たかばし周辺に車を停め、お店へと入る。何年ぶりかの「娑婆」を味合う気分だった。テーブルにはいつもの一杯が供される。ああ、この熱々の黒いスープがたまらない。麺をチャーシューで包み、一気で啜りあげる。これ、これ!これが食べたかったんだ!病院では絶対味わえない至福の一杯に口角が下がりっぱなしになる。調子に乗った自分は、絶対安静の入院患者であるということを完全に忘れている。そんな勝手な人間に、天罰が下らない訳がない。

小心者の自分はこっそりと病室に戻り、何事もなかった様に装うため急いでパジャマに着替えていた。するとベッドを取り囲むカーテンがシャーっと無情の音を立てて開き始め、そこには顔を紅潮させたSさんが、仁王立ちでこちらを睨んでいた。

「どこへいってたのっ‼︎ クルマで脱け出したでしょっ‼︎
 そんなことだからいつまでたっても治らないのっ‼︎」

大の大人の男性を、ここまで真剣に叱ってくれる人など今時いるだろうか。激しい叱責はこちらの事を思えばこその気持ちの顕れで、言い返す言葉もなく、物凄く心配を掛けたんだと大後悔した。と同時にこのままでは本当に治らないと思い直し、真面目に治療に取り組むとSさんに約束した。その時点から買い食いをやめ、ベッドから極力離れない様にして件の治療に専念する様に努力した。Sさんのあの哀しい目だけは、二度と見たくなかった。

「あれ、良くなってきてるね」

2日後の検査で医師は驚き、ありえないという顔をした。少しではあるが確かに音を感じ始めてる自覚があった。さらに2日後、それは顕著になり、少し掠れた感じはするが、大抵の音に反応出来る所まで回復していった。この疾病の場合、一旦聴力を失ってから治療してもほぼ回復する見込みが少ないと事前に聞いていたから、自分の中での喜びようは半端ではなかった。

退院予定の当日、最後の検査結果が報告された。一部、低音で聞こえない領域はあるものの、日常生活をする上では何ら問題のないレベルまで回復しており、しばらくはステロイドの中和剤を飲むだけで大丈夫、退院おめでとうとお墨付きを頂いた。

荷物をまとめる前、Sさんの姿を求め、ナースステーションに寄ってみた。
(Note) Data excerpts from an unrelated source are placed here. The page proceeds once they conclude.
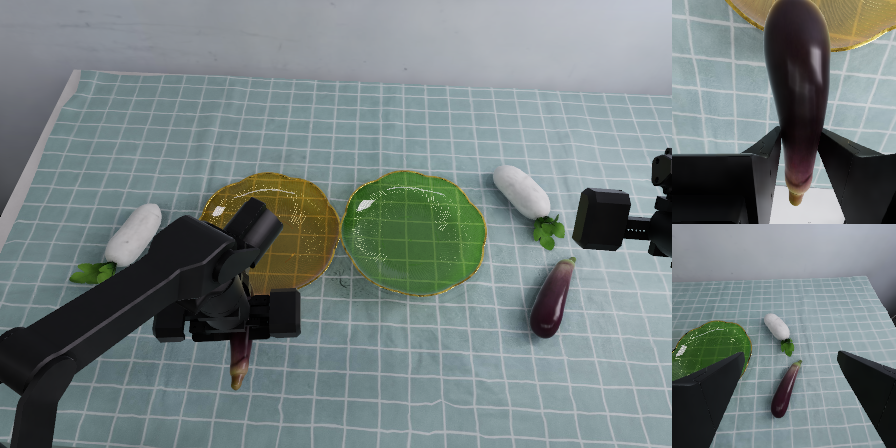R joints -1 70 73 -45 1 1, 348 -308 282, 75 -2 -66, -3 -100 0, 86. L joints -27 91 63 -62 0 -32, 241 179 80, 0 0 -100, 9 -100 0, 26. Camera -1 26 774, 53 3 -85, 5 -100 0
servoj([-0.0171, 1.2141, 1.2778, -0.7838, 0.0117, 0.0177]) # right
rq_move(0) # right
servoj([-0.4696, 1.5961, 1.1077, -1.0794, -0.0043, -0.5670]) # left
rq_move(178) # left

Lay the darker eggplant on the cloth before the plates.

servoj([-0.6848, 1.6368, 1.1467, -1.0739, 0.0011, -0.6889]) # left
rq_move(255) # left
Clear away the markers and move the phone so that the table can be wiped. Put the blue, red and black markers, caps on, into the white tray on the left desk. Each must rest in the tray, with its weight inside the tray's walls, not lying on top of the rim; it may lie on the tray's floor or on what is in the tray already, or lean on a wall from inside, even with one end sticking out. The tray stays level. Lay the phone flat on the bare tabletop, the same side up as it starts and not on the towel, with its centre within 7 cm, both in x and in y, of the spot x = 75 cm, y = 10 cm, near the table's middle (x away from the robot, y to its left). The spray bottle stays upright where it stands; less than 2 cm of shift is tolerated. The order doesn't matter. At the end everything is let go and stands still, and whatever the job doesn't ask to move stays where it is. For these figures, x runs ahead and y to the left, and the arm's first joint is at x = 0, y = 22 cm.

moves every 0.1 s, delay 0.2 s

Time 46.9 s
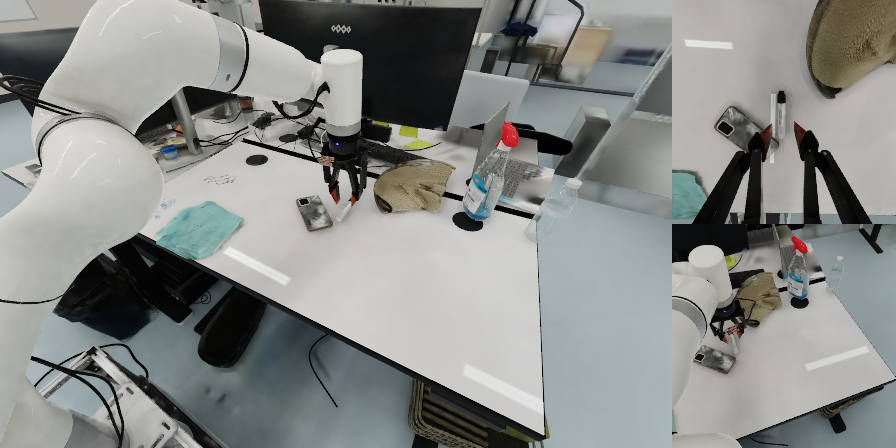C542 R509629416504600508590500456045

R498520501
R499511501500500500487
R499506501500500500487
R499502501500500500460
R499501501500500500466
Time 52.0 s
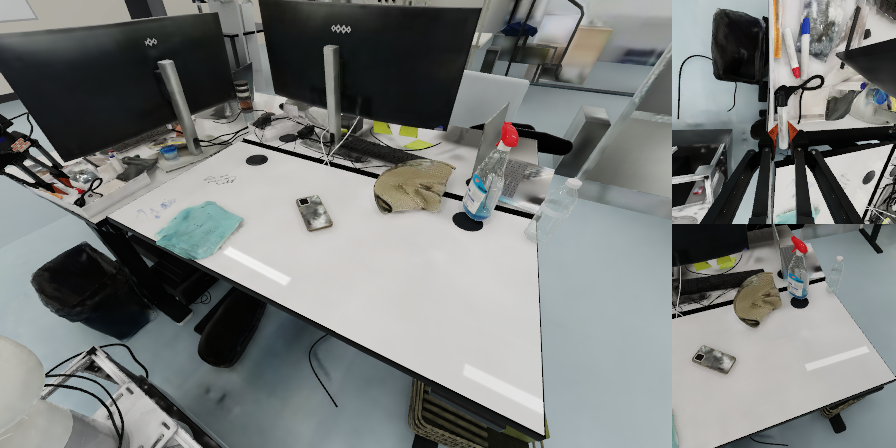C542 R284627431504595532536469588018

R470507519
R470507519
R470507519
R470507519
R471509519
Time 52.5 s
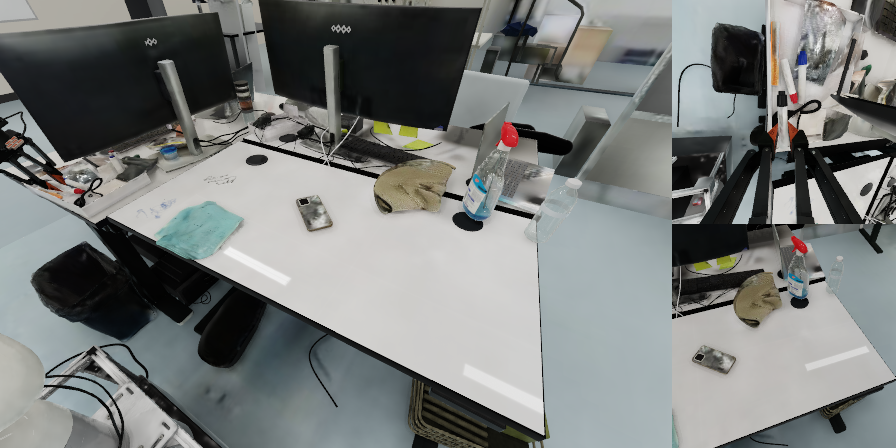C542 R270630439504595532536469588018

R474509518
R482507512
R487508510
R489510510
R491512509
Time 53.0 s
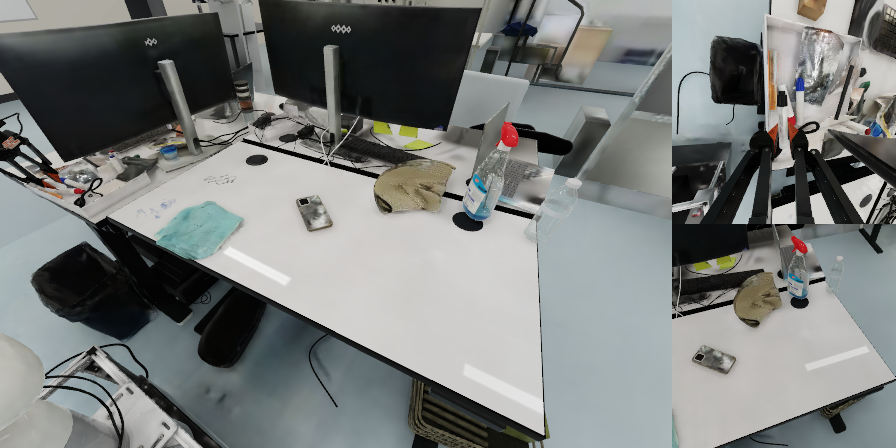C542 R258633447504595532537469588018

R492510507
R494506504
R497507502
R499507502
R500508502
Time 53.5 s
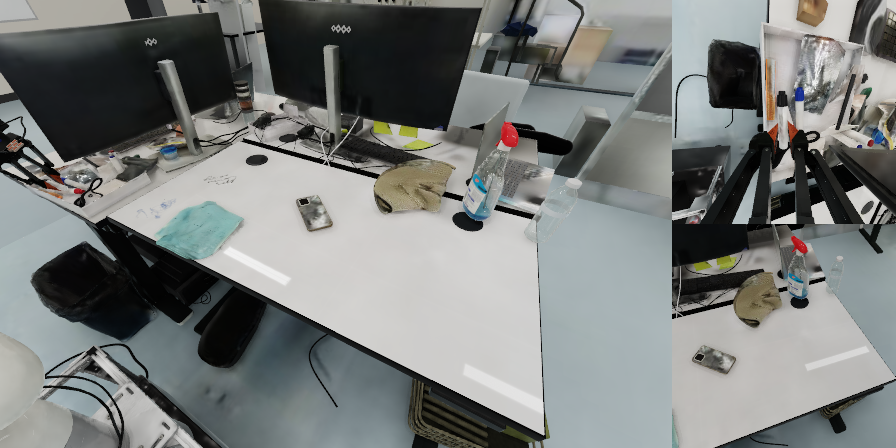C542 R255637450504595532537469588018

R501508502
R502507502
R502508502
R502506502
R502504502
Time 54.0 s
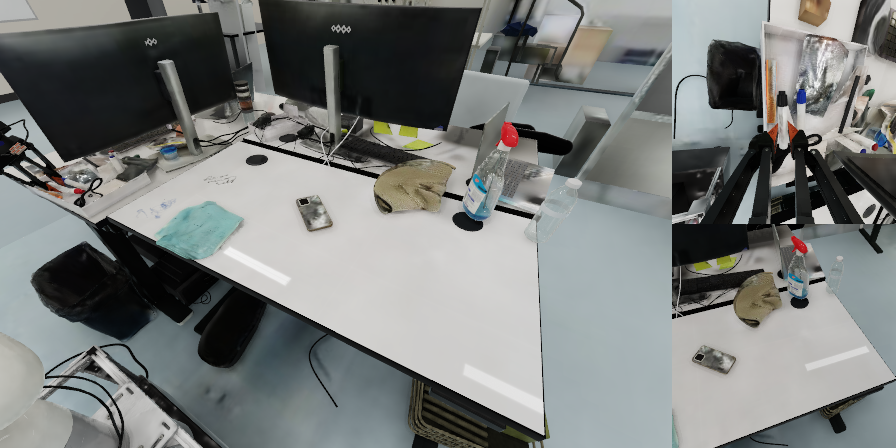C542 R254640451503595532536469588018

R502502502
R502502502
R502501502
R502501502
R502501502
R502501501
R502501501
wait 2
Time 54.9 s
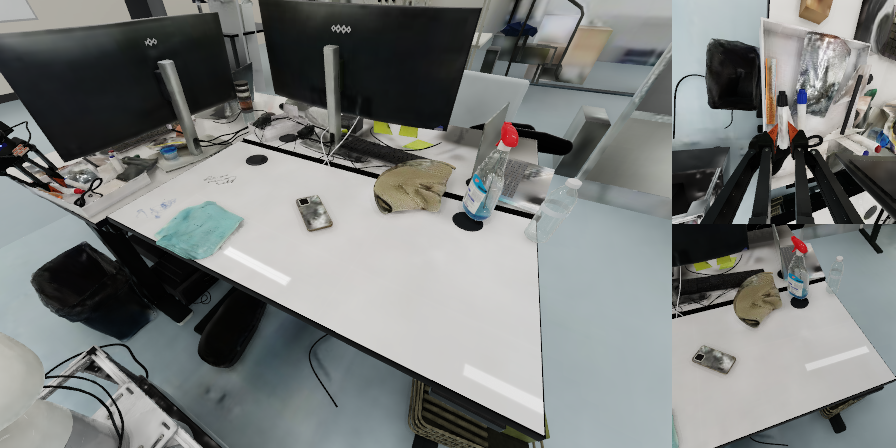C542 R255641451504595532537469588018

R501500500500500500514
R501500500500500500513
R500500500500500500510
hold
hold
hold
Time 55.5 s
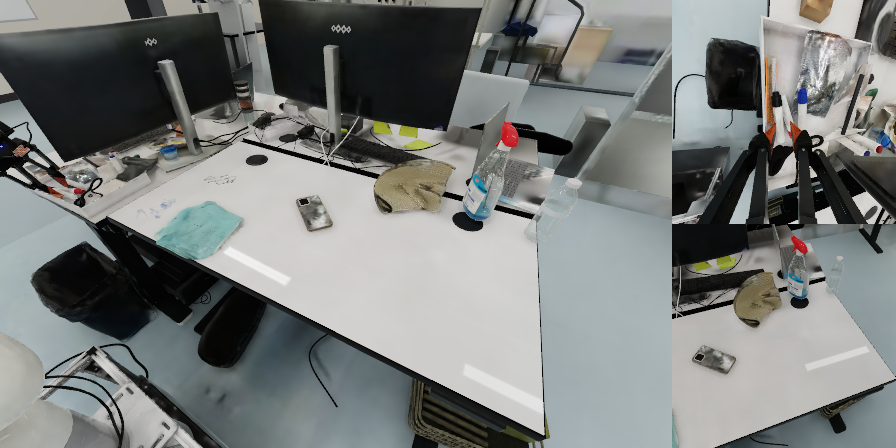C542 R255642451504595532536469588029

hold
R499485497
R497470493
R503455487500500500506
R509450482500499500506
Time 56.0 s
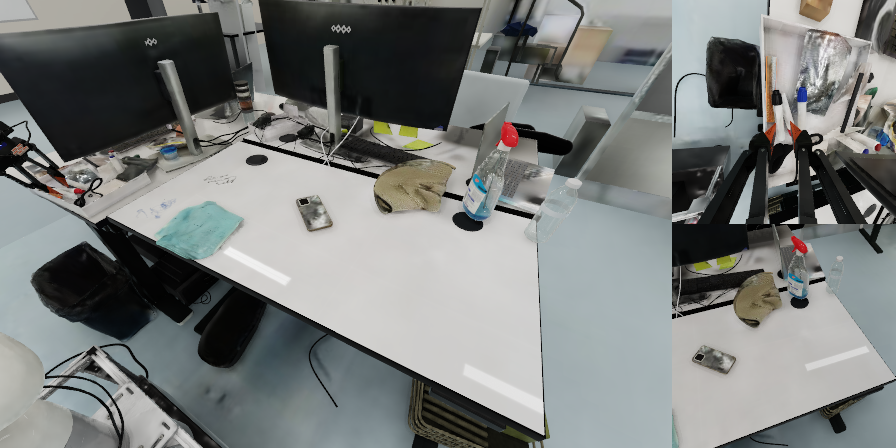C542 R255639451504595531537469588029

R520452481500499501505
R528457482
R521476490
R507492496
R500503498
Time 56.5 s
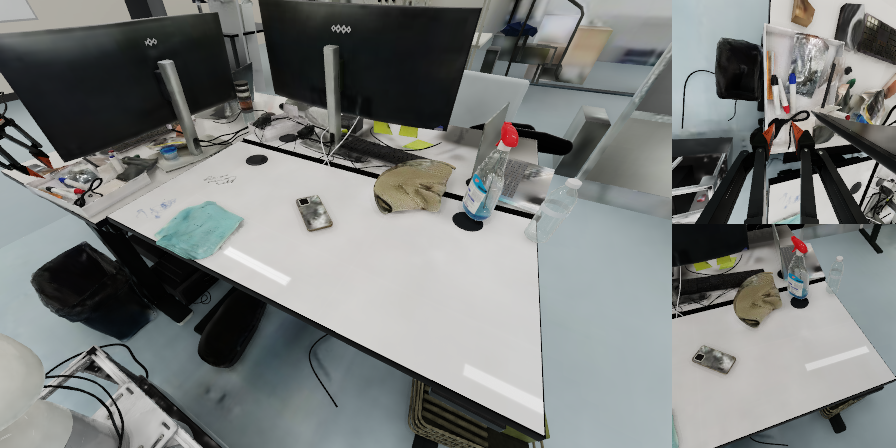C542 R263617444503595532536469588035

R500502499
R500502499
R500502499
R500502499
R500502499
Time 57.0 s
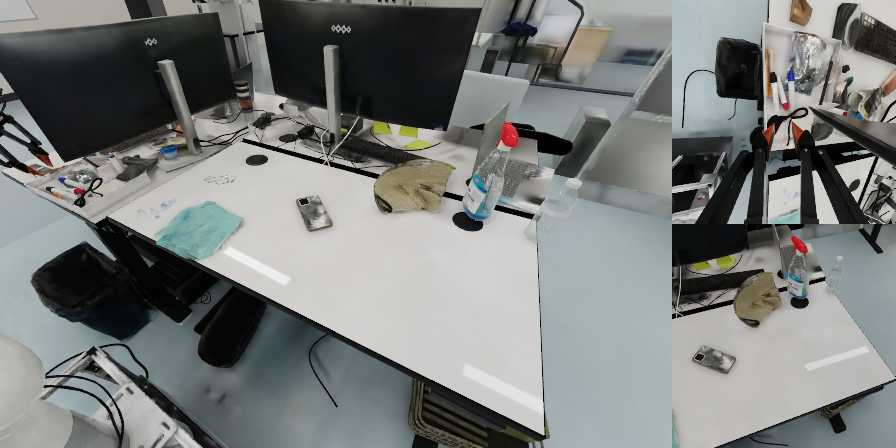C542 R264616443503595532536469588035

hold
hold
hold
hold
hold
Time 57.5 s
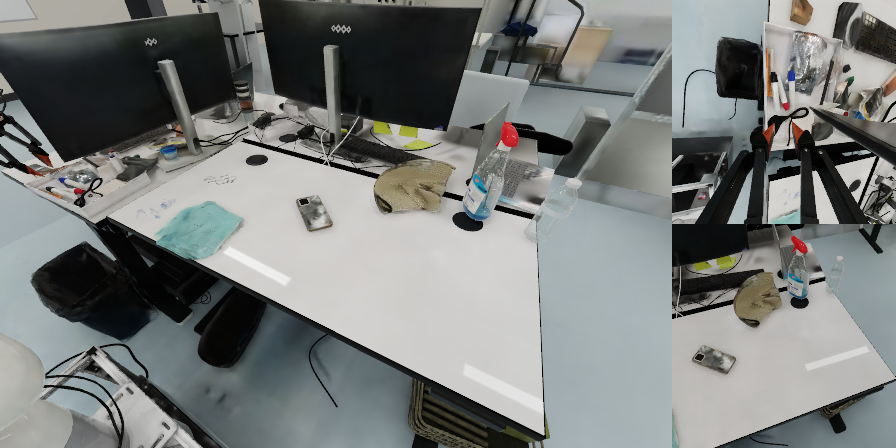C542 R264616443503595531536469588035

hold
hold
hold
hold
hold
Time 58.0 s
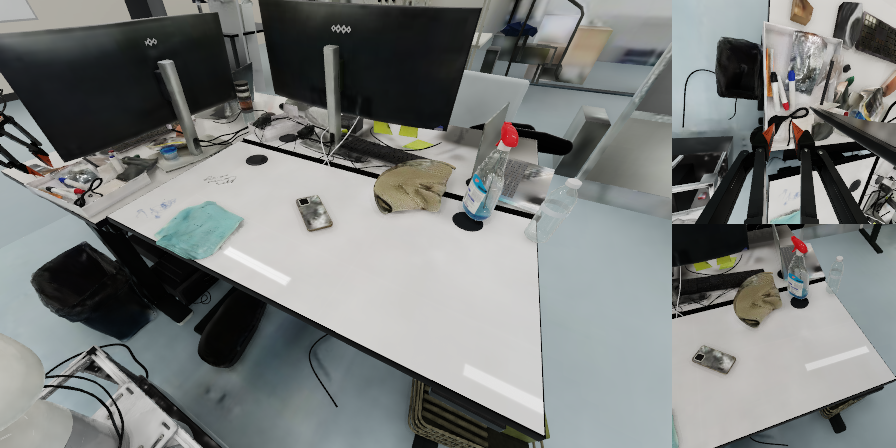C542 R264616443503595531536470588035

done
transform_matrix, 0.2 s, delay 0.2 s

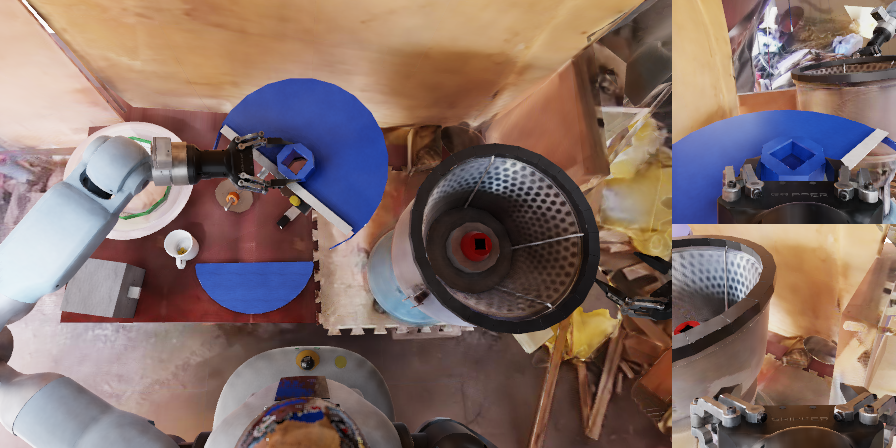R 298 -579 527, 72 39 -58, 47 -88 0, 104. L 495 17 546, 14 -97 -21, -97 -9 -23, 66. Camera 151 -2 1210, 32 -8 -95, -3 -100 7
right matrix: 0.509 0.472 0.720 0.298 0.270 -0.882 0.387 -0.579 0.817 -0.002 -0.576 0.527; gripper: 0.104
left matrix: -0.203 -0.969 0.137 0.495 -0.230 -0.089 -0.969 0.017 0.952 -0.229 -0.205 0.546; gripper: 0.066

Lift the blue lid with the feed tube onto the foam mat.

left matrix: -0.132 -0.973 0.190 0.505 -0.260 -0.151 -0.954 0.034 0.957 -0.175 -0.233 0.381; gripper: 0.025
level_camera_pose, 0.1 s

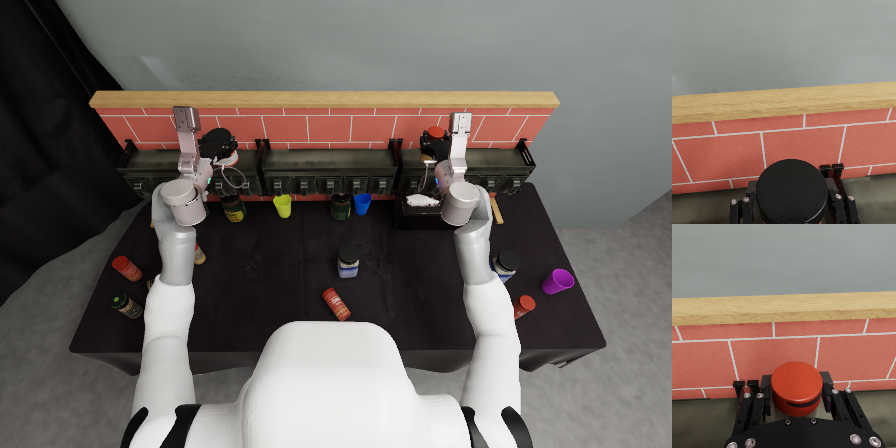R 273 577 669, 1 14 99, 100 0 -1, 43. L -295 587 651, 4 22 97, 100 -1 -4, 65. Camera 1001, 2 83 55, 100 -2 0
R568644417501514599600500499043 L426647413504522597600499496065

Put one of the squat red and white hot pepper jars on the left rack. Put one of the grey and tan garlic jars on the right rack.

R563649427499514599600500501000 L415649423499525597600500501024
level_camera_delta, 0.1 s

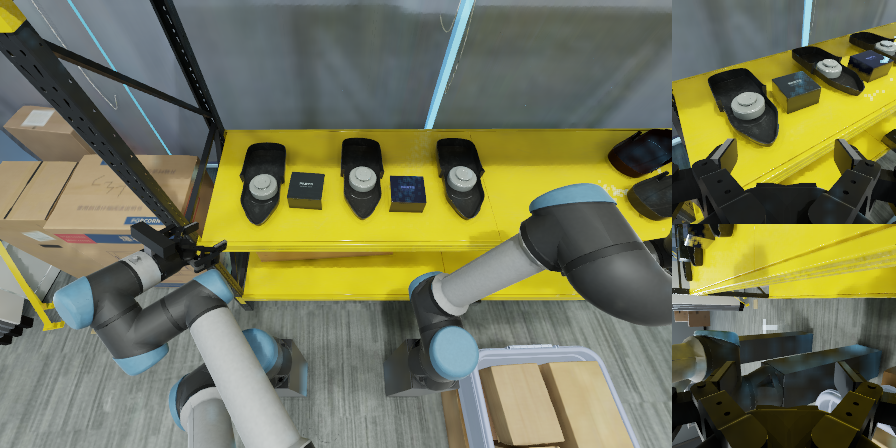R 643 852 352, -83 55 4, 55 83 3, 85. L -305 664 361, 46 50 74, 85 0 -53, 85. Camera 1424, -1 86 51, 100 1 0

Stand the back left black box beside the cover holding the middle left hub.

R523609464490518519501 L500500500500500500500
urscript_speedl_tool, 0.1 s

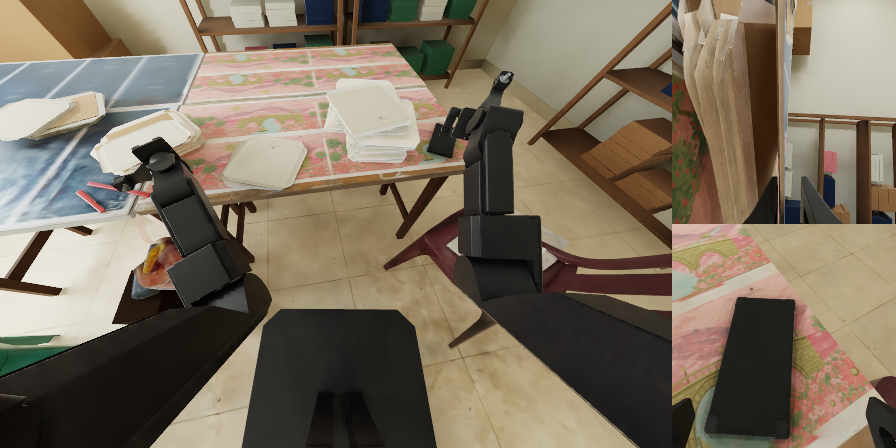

あの時の彼女の叱責がなかったら、ここまで回復することは無かったと思うし、一刻も早く退院の報告とお礼が述べたかった。Sさんを見つけて呼び止めると、事情を聞いていたらしく、自分のことの様に喜んでくれた。もしもあの時、叱られずにダラダラ治療を続けてたら、こうはならなかったと思いますとお礼を云うと、結局病気を治すのは自分の力であって、あなたが頑張ったから結果が出たんだと思うよ、と入院生活後半を労ってくださった。

病院の駐車場に向かい、愛車のエンジンを回す。カーステレオからは地元FM局の看板嬢のキュートな美声が聴こえてくる。ああ、音の在る世界へと戻れたんだ...... 失くして取り戻した普段の日常が、キラキラと輝きはじめた。